The study “was commissioned [in 1996] to facilitate discussions of HEU storage, safety, and security with stakeholders, to encourage other nations to declassify and release similar data, and to support the national policy on transparency of nuclear materials.”
The newly released report “contains details of the U.S. HEU inventory as of September 30, 1996, and provides a historical material balance that summarizes over 50 years of U.S. activities that produced, acquired, and utilized HEU.”
“This report combines previously released data along with newly declassified information that has allowed DOE to issue, for the first time, a comprehensive report on HEU.”

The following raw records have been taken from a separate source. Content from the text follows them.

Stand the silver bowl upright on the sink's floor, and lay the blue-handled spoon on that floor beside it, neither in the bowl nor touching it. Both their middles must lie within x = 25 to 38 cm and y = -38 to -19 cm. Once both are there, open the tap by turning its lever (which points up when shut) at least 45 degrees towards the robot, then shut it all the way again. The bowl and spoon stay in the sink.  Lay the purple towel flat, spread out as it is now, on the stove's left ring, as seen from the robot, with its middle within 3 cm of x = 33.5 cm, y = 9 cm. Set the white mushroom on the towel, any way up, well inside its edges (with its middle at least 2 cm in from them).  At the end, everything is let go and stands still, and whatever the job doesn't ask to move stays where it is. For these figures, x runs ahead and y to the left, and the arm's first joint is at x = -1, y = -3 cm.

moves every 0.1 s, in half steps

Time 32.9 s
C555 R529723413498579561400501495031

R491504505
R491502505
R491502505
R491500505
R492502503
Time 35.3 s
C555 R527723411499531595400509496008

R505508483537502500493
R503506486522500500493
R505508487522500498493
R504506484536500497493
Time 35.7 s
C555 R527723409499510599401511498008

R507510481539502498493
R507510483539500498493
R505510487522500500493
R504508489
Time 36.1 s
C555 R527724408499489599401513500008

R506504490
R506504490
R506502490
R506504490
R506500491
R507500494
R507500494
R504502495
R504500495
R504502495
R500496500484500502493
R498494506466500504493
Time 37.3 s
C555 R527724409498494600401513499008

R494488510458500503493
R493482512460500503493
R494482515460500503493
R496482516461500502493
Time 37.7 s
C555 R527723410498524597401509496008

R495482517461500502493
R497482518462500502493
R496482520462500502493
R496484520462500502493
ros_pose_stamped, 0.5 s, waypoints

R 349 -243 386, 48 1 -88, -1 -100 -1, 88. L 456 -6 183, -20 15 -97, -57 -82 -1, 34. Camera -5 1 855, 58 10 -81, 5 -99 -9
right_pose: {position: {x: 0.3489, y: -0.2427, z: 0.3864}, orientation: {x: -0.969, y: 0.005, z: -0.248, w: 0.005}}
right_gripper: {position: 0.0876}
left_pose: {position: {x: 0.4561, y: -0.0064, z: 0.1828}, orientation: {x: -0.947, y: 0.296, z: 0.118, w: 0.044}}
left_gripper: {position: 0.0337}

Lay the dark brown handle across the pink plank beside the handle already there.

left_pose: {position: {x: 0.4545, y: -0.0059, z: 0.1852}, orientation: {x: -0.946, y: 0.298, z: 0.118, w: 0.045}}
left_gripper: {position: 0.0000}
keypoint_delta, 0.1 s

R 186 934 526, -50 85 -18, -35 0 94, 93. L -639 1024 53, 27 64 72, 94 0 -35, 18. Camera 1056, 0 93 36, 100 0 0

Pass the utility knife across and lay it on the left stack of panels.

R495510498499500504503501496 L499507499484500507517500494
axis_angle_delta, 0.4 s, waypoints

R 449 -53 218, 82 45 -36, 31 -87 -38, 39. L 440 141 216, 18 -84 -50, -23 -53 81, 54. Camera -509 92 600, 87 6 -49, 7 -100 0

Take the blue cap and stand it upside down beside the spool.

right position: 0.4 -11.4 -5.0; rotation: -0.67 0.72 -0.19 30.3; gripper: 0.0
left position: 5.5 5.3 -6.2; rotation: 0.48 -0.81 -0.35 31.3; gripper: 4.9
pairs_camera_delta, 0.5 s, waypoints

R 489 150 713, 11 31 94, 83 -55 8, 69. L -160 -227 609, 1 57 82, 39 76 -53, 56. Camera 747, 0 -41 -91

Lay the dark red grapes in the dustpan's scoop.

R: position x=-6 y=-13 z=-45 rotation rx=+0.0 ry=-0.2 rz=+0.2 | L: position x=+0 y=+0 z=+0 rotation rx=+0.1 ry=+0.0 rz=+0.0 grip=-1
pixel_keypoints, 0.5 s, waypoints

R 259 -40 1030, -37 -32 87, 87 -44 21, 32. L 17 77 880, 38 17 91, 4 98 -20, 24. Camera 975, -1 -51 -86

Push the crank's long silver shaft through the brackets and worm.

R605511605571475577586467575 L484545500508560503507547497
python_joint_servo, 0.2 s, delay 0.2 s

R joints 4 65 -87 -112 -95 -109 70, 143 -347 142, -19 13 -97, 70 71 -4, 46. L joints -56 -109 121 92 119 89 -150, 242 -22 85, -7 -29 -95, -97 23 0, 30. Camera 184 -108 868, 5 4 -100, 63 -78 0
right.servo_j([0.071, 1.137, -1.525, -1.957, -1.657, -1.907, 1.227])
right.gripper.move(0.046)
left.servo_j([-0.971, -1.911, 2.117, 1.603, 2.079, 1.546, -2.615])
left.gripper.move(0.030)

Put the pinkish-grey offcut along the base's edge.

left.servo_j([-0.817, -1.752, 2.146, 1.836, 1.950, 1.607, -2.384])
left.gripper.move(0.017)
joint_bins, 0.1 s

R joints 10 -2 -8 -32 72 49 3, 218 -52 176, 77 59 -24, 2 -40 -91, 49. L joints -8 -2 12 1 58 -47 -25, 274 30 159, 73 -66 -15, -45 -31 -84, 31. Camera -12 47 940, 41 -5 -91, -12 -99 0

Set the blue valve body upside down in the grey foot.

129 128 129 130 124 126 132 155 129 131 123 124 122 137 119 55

“From 1945 through 1996, a total of 1,045.4 metric tons of uranium containing 859.2 metric tons of uranium-235 was produced in the United States at three facilities utilizing two different production technologies.”
“As of September 30, 1996, the total U.S. inventory of HEU was 740.7 MTU containing 620.3 MTU-235.”
Rich in detail, the 173 page report has been only minimally redacted (sanitized).
The report was released in response to a Freedom of Information Act request from the Federation of American Scientists.
See “Highly Enriched Uranium: Striking A Balance,” U.S. Department of Energy, January 2001.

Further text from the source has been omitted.